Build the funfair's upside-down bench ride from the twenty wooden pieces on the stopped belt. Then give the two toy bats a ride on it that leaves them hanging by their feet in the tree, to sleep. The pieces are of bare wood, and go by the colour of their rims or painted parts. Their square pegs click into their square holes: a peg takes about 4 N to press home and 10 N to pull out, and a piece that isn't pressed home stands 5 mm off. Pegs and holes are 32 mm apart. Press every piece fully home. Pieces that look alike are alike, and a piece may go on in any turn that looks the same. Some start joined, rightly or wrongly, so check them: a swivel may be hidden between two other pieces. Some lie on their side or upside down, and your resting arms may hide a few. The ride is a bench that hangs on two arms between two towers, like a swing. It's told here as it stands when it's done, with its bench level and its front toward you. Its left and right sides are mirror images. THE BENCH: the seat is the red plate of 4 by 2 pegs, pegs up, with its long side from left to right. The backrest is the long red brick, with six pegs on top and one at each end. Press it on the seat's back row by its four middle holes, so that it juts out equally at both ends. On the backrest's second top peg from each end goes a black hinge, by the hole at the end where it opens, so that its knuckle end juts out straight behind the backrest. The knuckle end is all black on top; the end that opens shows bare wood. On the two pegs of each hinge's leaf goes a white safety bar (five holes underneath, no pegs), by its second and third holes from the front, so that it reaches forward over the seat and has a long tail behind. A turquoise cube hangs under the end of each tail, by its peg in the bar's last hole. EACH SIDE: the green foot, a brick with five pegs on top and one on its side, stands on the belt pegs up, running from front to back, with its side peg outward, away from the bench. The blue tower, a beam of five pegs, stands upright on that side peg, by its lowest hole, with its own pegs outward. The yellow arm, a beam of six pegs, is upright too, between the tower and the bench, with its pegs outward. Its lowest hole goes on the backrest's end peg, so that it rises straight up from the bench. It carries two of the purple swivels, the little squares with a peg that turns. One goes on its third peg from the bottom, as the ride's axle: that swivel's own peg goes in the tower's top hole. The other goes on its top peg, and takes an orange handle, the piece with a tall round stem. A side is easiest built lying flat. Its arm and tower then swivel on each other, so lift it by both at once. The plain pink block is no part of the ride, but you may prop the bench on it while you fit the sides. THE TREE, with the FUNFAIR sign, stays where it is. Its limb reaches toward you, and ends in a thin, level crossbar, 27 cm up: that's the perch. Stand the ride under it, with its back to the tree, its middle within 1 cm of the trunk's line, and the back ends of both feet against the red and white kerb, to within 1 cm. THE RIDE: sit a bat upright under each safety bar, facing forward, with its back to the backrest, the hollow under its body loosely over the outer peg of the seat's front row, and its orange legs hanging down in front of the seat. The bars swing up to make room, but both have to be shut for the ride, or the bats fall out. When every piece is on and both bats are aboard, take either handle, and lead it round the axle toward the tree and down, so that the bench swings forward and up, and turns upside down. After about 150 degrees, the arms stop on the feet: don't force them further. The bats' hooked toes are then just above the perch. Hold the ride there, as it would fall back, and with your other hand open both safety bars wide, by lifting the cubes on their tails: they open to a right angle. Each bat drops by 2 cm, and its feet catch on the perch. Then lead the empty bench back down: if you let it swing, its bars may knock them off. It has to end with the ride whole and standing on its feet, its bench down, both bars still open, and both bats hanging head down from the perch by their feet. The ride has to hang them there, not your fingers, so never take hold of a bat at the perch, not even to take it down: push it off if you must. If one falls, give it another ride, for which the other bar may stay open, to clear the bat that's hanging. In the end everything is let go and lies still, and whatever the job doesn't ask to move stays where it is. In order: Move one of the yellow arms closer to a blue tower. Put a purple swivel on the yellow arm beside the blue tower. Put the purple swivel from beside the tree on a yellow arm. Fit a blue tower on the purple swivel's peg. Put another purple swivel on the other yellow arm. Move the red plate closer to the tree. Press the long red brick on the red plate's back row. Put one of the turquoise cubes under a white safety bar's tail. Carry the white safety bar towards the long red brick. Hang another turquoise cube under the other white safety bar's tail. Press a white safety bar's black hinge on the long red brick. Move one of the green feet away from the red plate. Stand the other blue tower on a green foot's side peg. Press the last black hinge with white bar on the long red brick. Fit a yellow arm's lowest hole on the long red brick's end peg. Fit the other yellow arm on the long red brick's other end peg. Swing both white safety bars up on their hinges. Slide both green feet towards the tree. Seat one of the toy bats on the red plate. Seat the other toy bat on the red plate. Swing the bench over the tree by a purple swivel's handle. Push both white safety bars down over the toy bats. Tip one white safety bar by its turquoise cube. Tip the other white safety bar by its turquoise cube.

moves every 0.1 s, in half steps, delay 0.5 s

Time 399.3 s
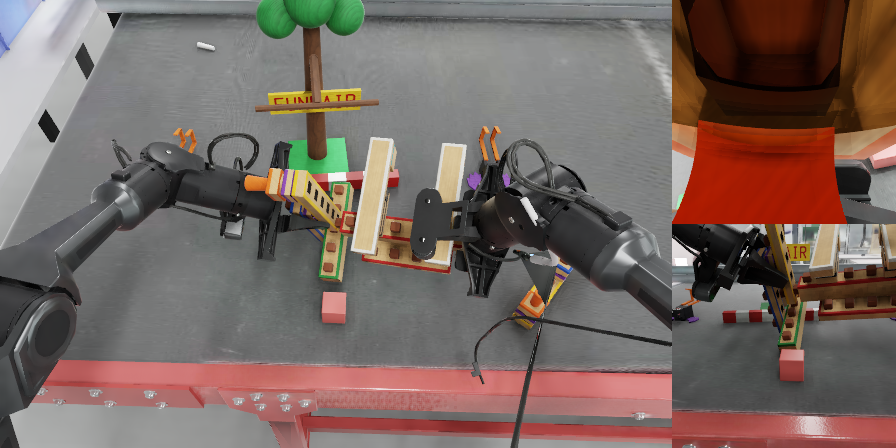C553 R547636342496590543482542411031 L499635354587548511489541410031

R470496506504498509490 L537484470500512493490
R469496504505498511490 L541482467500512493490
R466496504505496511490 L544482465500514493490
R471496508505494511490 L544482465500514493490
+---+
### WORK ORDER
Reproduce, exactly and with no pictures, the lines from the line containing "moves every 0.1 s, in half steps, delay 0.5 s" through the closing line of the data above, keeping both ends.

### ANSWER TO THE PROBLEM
moves every 0.1 s, in half steps, delay 0.5 s

Time 399.3 s
C553 R547636342496590543482542411031 L499635354587548511489541410031

R470496506504498509490 L537484470500512493490
R469496504505498511490 L541482467500512493490
R466496504505496511490 L544482465500514493490
R471496508505494511490 L544482465500514493490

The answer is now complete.